Hi @Bhuvanesh_R and welcome in the MongoDB Community !
First, let’s talk about RPO vs RTO:
What is RPO?
Recovery Point Objective (RPO) generally refers to the amount of data that can be lost within a period most relevant to a business, before significant harm occurs, from the point of a critical event to the most preceding backup.
What is RTO?
Recovery Time Objective (RTO) often refers to the quantity of time that an application, system and/or process, can be down for without causing significant damage to the business as well as the time spent restoring the application and its data.
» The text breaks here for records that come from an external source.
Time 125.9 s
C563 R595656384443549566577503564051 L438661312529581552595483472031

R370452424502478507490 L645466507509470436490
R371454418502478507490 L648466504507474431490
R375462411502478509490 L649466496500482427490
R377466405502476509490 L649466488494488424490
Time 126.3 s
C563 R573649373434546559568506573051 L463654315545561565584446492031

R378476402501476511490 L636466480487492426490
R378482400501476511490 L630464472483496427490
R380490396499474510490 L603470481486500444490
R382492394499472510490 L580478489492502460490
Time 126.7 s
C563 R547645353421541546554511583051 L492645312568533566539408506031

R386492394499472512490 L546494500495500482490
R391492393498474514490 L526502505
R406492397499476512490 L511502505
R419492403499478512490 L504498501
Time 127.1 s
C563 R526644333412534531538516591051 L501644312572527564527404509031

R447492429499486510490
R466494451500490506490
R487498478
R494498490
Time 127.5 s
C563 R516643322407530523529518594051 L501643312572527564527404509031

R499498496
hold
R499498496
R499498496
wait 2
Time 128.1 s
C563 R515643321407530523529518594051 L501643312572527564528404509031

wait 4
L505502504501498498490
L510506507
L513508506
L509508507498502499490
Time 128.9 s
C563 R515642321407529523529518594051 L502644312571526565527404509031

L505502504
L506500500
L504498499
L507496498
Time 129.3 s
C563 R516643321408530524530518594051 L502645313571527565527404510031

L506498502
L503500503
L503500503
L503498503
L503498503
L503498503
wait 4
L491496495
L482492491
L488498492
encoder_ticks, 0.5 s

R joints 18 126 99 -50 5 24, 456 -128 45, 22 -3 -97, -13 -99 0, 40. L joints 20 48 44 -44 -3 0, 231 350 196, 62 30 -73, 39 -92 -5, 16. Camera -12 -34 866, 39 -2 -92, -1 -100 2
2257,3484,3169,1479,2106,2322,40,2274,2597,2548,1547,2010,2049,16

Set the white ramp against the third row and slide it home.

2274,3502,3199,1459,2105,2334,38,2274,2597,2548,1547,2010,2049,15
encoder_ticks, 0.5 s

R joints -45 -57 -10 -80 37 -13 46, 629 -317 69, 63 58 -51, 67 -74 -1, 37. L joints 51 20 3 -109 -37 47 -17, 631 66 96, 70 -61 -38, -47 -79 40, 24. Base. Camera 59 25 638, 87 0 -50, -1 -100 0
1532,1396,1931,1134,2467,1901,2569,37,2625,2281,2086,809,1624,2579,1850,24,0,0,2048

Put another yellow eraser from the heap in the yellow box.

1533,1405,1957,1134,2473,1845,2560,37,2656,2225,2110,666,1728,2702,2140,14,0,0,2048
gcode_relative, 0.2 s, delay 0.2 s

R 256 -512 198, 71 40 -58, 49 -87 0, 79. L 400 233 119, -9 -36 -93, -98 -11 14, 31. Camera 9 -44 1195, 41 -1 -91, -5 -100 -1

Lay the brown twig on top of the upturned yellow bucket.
I think you meant RPO instead of RTO. Because restoring an entire 30 TB 5 nodes cluster in 5 min… Good luck with that.
Now I’ll assume the goal is a 5 min RPO (=maximum 5 minutes of lost data).
But first of all, 30 TB of data in a single Replica Set (RS) is HUGE. Usually MongoDB clients are recommended to shard their cluster when they reach 2TB of data. Sometimes, depending on the use case and after some discussions with the Technical Service Engineer (TSE), they can push to 4TB of data but not rarely over that.
Usually a healthy MongoDB Cluster needs about 15 to 20% of its storage amount in RAM. So if you have 30 TB, I would recommend you to have ~6 TB of RAM on each machine in your RS…
So to sum up, you should shard.
That being said, let’s get back to the backup problem.
I’m not super familiar with AWS and EBS snapshots. But just to be on the safe side, I would
db.fsyncLock() (doc) the node you want to snapshot before the snapshot. This forces the node to flush to disk all the pending write operations and lock the entire
mongod instance. I think this would be better to ensure consistency of the snapshot.
Let’s talk about the oplog now. If you want a 5 min RPO, you will have to be able to replay the oplog from the time of the last snapshot to the desired timestamp. Which means that you have to record the oplog in another cluster elsewhere.
Which now brings us to this question:
The oplog is idempotent.
This means you can replay the entirety of the oplog you have, whatever the snapshot time, you will always end up in the same state.
Let’s say your snapshot was done at 10am and you had a crash at 10:20am. At 11am you have restored your 10am snapshot to 5 brand new machines (good luck with 30TB… that’s why sharding is also important for the RTO strategy). You can now apply the oplog from 9am => the last oplog entry you got (so probably 10:19 and 55 sec am and the final result will be in the same state than the collection was at 10:19 and 55sec exactly. You could also choose to replay ALL the oplog you have since 3 days ago or just replay from 9:59am, you would be in the same state.
As long as you make sure that you don’t start to replay the oplog after the snapshot time (like 10:01am), you are good to replay whatever you like.
It’s also the reason why it’s important to keep a large amount of oplog (like 3 days). So you can restore the cluster in any state during these 3 days, given that you have a snapshot before that date and still covered by the oplog.
I hope it makes sense.
Just a closing comment about why sharding helps the RTO: it’s easier to bring back up 2TB on 15 shards (15 * 3 nodes) with 2TB on each than restoring 30TB on 3 nodes. When you are sharded, you can start all the data transfer in parallel and your final RTO will be (transfer time of 2TB + 1h of maintenance & machine provisioning + time to replay oplog). If you are on a single RS, then your RTO starts with (transfer time of 30TB).
Oh and closing statement: Everything that we talked about here is entirely automated, coded, carefully designed and implemented in MongoDB Atlas.
Restoring an entire cluster with snapshot + replay the oplog is like 10 mouse clicks top.